Kyoto Club: “Accordo di Parigi. La decisione di Trump di uscire dall’Accordo è ideologica”
“Uscire dagli Accordi di Parigi è una decisione ideologica che si ritorcerà contro gli interessi USA”. Questo è quanto afferma Gianni Silvestrini, direttore scientifico di Kyoto Club, che insiste: “prevedo che si allargherà un altro fronte di resistenza come non si vedeva dai tempi della guerra del Vietnam”.

“La decisione di Trump è ideologica e si ritorcerà contro gli interessi Usa. Prevedo che si allargherà un largo fronte di resistenza, come non si vedeva dai tempi della guerra del Vietnam. Gli altri paesi, ad iniziare da Cina e India, numero uno e tre per emissioni prodotte, stanno facendo molto di più di quanto promesso a Parigi. L’Europa adesso deve alzare il livello dell’impegno di riduzione al 2030 delle emissioni climalteranti passando dal 40 al 45% rispetto al 1990”.

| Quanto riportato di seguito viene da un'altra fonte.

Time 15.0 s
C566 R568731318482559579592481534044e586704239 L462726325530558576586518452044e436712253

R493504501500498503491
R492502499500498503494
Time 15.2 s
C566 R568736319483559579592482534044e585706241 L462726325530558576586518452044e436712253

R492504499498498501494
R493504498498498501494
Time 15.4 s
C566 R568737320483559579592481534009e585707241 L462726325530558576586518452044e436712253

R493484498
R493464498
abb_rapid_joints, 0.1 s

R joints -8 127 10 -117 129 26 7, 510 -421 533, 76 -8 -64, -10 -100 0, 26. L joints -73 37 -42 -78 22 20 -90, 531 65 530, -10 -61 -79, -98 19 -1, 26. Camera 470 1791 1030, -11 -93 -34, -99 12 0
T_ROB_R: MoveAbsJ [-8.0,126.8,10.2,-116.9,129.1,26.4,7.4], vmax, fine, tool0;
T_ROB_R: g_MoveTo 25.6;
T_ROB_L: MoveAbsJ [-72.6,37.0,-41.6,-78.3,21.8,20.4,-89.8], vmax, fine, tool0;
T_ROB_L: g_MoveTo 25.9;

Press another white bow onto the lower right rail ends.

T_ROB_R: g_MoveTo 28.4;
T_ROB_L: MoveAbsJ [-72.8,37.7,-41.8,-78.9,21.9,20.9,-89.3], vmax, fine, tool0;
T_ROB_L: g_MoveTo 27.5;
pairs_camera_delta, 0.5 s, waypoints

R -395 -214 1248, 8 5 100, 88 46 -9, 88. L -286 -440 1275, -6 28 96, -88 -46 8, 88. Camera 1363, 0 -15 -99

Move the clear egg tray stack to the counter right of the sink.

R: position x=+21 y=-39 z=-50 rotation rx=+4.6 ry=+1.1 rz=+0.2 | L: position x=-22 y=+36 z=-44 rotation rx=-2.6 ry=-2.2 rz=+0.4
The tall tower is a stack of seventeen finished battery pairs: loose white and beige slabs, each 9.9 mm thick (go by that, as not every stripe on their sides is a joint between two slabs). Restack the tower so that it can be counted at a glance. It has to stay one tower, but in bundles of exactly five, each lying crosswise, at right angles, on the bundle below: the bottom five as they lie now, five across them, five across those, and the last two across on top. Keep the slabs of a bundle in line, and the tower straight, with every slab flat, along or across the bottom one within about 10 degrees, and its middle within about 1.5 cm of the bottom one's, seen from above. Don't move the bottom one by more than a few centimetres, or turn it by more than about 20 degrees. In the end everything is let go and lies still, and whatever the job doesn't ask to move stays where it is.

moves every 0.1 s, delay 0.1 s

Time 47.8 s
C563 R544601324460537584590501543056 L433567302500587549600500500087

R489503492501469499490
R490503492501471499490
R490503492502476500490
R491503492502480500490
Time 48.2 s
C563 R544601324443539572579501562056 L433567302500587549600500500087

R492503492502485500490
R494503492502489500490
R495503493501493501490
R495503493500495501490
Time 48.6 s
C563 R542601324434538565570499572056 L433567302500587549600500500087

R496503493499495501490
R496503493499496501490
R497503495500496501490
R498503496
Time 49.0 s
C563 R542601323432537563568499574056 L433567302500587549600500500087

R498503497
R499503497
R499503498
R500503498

Edo Ronchi: “Solo nel 2020 Trump potrà uscire legalmente da accordo Parigi”
Come può Trump uscire legalmente da Accordo Parigi? E’ la domanda che pone Edo Ronchi. “Il Presidente Trump ha annunciato la sua decisione di uscire dall’Accordo di Parigi sul clima. Non ha ancora detto come intende procedere per farlo. I trattati internazionali – sottolinea l’ex ministro dell’Ambiente, ora presidente della Fondazione sviluppo sostenibile – sono regolati dalla Convenzione di Vienna (1969) che prevede (art.42) che il ritiro da un trattato internazionale possa avvenire secondo le modalità previste dal trattato stesso”.

“L’Accordo di Parigi – sottoscritto da 175 Paesi, Stati Uniti compresi – è un trattato internazionale – ricorda Ronchi- in vigore dal 4 novembre 2016 , avendo superato i due quorum previsti (sottoscrizione di almeno il 55% dei Paesi che rappresentano almeno il 55% delle emissioni mondiali). L’art.28 dell’Accordo di Parigi in prevede- per consentire l’avvio dei suoi complessi meccanismi – che per tre anni dalla sua entrata in vigore –quindi fino al 4 novembre 2019- nessun Paese possa notificare la decisione per uscirne e che , presentata tale notifica , debba passare almeno un altro anno perché possa avere efficacia. Almeno fino al 4 novembre 2020, quindi, nessuno dei Paesi firmatari dell’Accordo di Parigi può legalmente uscirne. Poiché le prossime elezioni Presidenziali americane sono fissate il 3 novembre 2020, Trump, se seguisse la via della legalità internazionale, per vedere l’uscita dall’Accordo di Parigi, dovrebbe essere prima rieletto “.

Per Ronchi, infine, colpisce anche nel calcolo della convenienza economica per gli USA il metodo usato da Trump: quello di contare solo i vantaggi di quei settori che lo hanno appoggiato in campagna elettorale (del carbone e dell’industria ad alta intensità energetica fossile). “Non ha infatti nemmeno citato -conclude Ronchi- né i costi della crisi climatica che sono ingenti anche negli Usa (siccità con perdite in agricoltura ,enormi costi assicurativi e di riparazione dei gravissimi danni causati dell’aumento della frequenza e della intensità degli eventi atmosferici estremi ,costi sanitari delle ondate di calore ecc) ,né i vantaggi economici e occupazionali generati dagli investimenti sviluppati dalle diverse imprese americane low-carbon della green economy , di gran lunga maggiori di quelli possibili del settore dei combustibili fossili . Se l’annuncio di Trump dovesse concretizzarsi, i danni economici per gli USA sarebbero ben maggiori dei vantaggi procurati ad alcuni dei suoi sostenitori“.